I have also encountered this, but only very very sparsely. I usually deal with this by one of the following methods: 1) slightly increasing the lam factor in the anderson function; 2) catching this exception (i.e., using try and except) and switch to a stronger solver like Broyden's method; or 3) applying some sort of DEQ stabilization (e.g., Jacobian regularization or auxiliary losses).

This anderson error usually happens as a result of the growing instability of the DEQ models. You probably want to check first whether the model converges properly for most of the time (i.e., measure ||f(z)-z||/||f(z)||; if this is <0.05 at the end of the solver iterations, then it's good convergence). If stability is an issue, fix it; if not, then I suggest you go with approaches (1) and (2) first.

Let me know if this helps!

Thank you very much for your answer,

I'm learning the combination of SNN and DEQ, which may be unstable. I've changed to your Broyden's method now.

At first, I learned from your tutorial on Colab. The Anderson code above is directly aimed at 4 dimensions. I don't understand the code of Broyden's solver, and it's difficult to understand the transformation of Broyden's data shape.

Hi @Maybe2022 ,

You probably want to consider some of the stabilization techniques then. Besides the Jacobian regularization, another method is to apply auxiliary losses on the fixed-point solving process. E.g., typically we do L(z*, y) where z*=z^{30} is the result of the root-solving; but we can also additionally add 0.2 * L(z^{10}, y) as an extra loss term that encourages the model to converge earlier. This extra loss is memory inefficient due to IFT, so you can apply a JFB on it (see this paper).

As for Broyden's method, I'm really just following the Sherman-Morrison formula in Wikipedia, see here. Note that we should never form the J^{-1} matrix, but only keep a low-rank-update version of it (i.e., -I + u1v1^T + u2v2^T + ...).

Let me know if you want me to clarify further!

Thank you very much for your help. I'm trying these technologies you introduced.

Another doubt is that when I try multi GPUs training, the acceleration effect is not obvious; For example, when I use 8 GPUs for training, the training time is only reduced by half. Is this caused by too much CPU participation in fixed point iteration? How to solve it?

Thank you very much.

Hi @Maybe2022 ,

There shouldn't be much CPU ops in the fixed point solving process. That Anderson/Broyden method is entirely on GPUs. Note that in general, when you use 2x more GPUs, you don't get 2x speedup. There could be a few solutions to what you observed:

  1. The speed could be bottlenecked by things like data loading. You may want to check that.
  2. The JFB idea I previously mentioned should make the backward pass almost free. Assuming the model is stable, it should make the training 2x faster.
  3. Check your pytorch and CUDA versions. The latest DEQ implements its backward pass with hook, which is only fully supported with PyTorch v1.10.
  4. There is some cost as you use more GPUs (mostly GPU context and communication cost). Therefore, as you use more GPUs, you probably want to also adjust the batch size accordingly.

Thank you very much;

Another problem is about over fitting; When I only train on cifar10, the convergence of the training set is normal, and the maximum of the test set can only reach about 87.

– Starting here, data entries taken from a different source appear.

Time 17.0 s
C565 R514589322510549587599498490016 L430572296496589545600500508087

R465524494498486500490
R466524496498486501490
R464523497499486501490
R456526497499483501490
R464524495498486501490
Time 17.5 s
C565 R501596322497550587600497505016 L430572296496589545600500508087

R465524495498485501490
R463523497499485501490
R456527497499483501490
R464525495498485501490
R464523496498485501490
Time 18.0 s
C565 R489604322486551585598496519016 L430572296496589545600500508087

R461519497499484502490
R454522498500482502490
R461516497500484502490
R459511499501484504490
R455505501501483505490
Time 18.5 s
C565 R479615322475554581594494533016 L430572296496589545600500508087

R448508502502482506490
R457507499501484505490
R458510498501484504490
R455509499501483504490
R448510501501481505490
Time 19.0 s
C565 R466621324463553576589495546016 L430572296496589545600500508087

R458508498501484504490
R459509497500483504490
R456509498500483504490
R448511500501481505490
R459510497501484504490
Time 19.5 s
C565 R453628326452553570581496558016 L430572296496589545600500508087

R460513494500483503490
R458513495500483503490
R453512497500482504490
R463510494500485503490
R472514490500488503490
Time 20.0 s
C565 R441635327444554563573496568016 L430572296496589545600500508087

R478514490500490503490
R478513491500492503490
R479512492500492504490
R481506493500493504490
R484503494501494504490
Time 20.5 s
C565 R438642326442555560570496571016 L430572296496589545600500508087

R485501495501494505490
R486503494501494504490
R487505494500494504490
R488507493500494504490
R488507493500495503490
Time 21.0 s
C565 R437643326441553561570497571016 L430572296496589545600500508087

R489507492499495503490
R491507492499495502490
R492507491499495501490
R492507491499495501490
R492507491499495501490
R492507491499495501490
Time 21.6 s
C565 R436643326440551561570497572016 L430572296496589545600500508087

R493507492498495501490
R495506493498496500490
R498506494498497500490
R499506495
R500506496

Is this related to the Eps and threshold of fixed point iteration?

Thank you very much for your help

I stole a lazy

Only the calculation graph is rewritten, and hook is not applied

image

Not sure what exactly went wrong but if you just use cls_mdeq_LARGE_reg.yaml you should expect ~93% accuracy pretty consistently.

If you are using Jacobian-free, then yes, you do want to monitor the stability of the fixed-point iterations. And with such instability, because you are using inexact gradients, overfitting might happen indeed. Could you check that the convergence is proper?

Hi @Maybe2022 ,

You probably want to consider some of the stabilization techniques then. Besides the Jacobian regularization, another method is to apply auxiliary losses on the fixed-point solving process. E.g., typically we do L(z*, y) where z*=z^{30} is the result of the root-solving; but we can also additionally add 0.2 * L(z^{10}, y) as an extra loss term that encourages the model to converge earlier. This extra loss is memory inefficient due to IFT, so you can apply a JFB on it (see this paper).

As for Broyden's method, I'm really just following the Sherman-Morrison formula in Wikipedia, see here. Note that we should never form the J^{-1} matrix, but only keep a low-rank-update version of it (i.e., -I + u1v1^T + u2v2^T + ...).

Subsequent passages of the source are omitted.